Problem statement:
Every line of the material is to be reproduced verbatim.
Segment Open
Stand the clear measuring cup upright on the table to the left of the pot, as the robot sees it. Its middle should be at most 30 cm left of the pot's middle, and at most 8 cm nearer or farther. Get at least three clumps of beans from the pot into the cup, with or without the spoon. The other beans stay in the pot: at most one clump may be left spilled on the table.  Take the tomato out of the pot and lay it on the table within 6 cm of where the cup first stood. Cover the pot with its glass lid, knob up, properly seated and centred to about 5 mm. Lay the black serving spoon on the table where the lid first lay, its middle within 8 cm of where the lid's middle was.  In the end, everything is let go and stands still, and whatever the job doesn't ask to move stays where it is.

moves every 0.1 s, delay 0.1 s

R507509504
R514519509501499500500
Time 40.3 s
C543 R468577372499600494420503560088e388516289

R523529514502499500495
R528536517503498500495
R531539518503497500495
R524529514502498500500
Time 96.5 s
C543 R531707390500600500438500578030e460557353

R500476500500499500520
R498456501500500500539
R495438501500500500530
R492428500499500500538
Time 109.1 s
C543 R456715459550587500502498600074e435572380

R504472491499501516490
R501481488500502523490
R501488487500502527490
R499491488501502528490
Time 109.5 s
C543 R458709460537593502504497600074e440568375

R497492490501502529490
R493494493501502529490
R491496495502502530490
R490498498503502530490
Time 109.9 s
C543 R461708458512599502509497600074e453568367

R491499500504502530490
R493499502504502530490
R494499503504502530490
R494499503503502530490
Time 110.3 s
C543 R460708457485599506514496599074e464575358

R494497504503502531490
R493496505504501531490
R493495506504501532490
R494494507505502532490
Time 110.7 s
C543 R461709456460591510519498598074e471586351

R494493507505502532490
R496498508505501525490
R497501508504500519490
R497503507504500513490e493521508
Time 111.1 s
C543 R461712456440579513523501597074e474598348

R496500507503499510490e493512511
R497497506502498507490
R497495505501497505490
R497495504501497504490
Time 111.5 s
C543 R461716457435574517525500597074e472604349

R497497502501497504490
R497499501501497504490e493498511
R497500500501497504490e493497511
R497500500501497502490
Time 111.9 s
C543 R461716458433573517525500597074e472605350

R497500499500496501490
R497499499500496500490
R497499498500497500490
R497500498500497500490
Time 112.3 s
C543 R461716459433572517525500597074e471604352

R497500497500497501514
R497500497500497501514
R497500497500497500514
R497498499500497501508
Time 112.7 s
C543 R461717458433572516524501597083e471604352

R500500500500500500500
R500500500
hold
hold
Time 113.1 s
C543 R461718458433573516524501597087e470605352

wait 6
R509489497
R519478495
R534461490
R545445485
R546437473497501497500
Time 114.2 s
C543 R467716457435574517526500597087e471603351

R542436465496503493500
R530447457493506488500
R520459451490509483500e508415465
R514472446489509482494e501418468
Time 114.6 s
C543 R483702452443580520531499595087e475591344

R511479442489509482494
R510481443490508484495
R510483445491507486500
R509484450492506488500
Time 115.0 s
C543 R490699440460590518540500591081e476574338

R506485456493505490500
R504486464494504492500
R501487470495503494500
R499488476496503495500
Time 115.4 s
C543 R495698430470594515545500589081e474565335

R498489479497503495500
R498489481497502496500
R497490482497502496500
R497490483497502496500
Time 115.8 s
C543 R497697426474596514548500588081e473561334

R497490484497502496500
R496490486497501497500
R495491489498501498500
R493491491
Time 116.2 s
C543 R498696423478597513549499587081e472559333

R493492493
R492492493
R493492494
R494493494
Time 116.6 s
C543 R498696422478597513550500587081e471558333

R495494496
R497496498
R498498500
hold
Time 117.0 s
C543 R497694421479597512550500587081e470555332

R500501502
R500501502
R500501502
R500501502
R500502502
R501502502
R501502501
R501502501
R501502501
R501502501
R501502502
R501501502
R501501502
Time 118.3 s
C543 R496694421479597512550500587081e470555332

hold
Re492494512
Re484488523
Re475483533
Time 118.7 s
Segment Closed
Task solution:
Stand the clear measuring cup upright on the table to the left of the pot, as the robot sees it. Its middle should be at most 30 cm left of the pot's middle, and at most 8 cm nearer or farther. Get at least three clumps of beans from the pot into the cup, with or without the spoon. The other beans stay in the pot: at most one clump may be left spilled on the table.  Take the tomato out of the pot and lay it on the table within 6 cm of where the cup first stood. Cover the pot with its glass lid, knob up, properly seated and centred to about 5 mm. Lay the black serving spoon on the table where the lid first lay, its middle within 8 cm of where the lid's middle was.  In the end, everything is let go and stands still, and whatever the job doesn't ask to move stays where it is.

moves every 0.1 s, delay 0.1 s

R507509504
R514519509501499500500
Time 40.3 s
C543 R468577372499600494420503560088e388516289

R523529514502499500495
R528536517503498500495
R531539518503497500495
R524529514502498500500
Time 96.5 s
C543 R531707390500600500438500578030e460557353

R500476500500499500520
R498456501500500500539
R495438501500500500530
R492428500499500500538
Time 109.1 s
C543 R456715459550587500502498600074e435572380

R504472491499501516490
R501481488500502523490
R501488487500502527490
R499491488501502528490
Time 109.5 s
C543 R458709460537593502504497600074e440568375

R497492490501502529490
R493494493501502529490
R491496495502502530490
R490498498503502530490
Time 109.9 s
C543 R461708458512599502509497600074e453568367

R491499500504502530490
R493499502504502530490
R494499503504502530490
R494499503503502530490
Time 110.3 s
C543 R460708457485599506514496599074e464575358

R494497504503502531490
R493496505504501531490
R493495506504501532490
R494494507505502532490
Time 110.7 s
C543 R461709456460591510519498598074e471586351

R494493507505502532490
R496498508505501525490
R497501508504500519490
R497503507504500513490e493521508
Time 111.1 s
C543 R461712456440579513523501597074e474598348

R496500507503499510490e493512511
R497497506502498507490
R497495505501497505490
R497495504501497504490
Time 111.5 s
C543 R461716457435574517525500597074e472604349

R497497502501497504490
R497499501501497504490e493498511
R497500500501497504490e493497511
R497500500501497502490
Time 111.9 s
C543 R461716458433573517525500597074e472605350

R497500499500496501490
R497499499500496500490
R497499498500497500490
R497500498500497500490
Time 112.3 s
C543 R461716459433572517525500597074e471604352

R497500497500497501514
R497500497500497501514
R497500497500497500514
R497498499500497501508
Time 112.7 s
C543 R461717458433572516524501597083e471604352

R500500500500500500500
R500500500
hold
hold
Time 113.1 s
C543 R461718458433573516524501597087e470605352

wait 6
R509489497
R519478495
R534461490
R545445485
R546437473497501497500
Time 114.2 s
C543 R467716457435574517526500597087e471603351

R542436465496503493500
R530447457493506488500
R520459451490509483500e508415465
R514472446489509482494e501418468
Time 114.6 s
C543 R483702452443580520531499595087e475591344

R511479442489509482494
R510481443490508484495
R510483445491507486500
R509484450492506488500
Time 115.0 s
C543 R490699440460590518540500591081e476574338

R506485456493505490500
R504486464494504492500
R501487470495503494500
R499488476496503495500
Time 115.4 s
C543 R495698430470594515545500589081e474565335

R498489479497503495500
R498489481497502496500
R497490482497502496500
R497490483497502496500
Time 115.8 s
C543 R497697426474596514548500588081e473561334

R497490484497502496500
R496490486497501497500
R495491489498501498500
R493491491
Time 116.2 s
C543 R498696423478597513549499587081e472559333

R493492493
R492492493
R493492494
R494493494
Time 116.6 s
C543 R498696422478597513550500587081e471558333

R495494496
R497496498
R498498500
hold
Time 117.0 s
C543 R497694421479597512550500587081e470555332

R500501502
R500501502
R500501502
R500501502
R500502502
R501502502
R501502501
R501502501
R501502501
R501502501
R501502502
R501501502
R501501502
Time 118.3 s
C543 R496694421479597512550500587081e470555332

hold
Re492494512
Re484488523
Re475483533
Time 118.7 s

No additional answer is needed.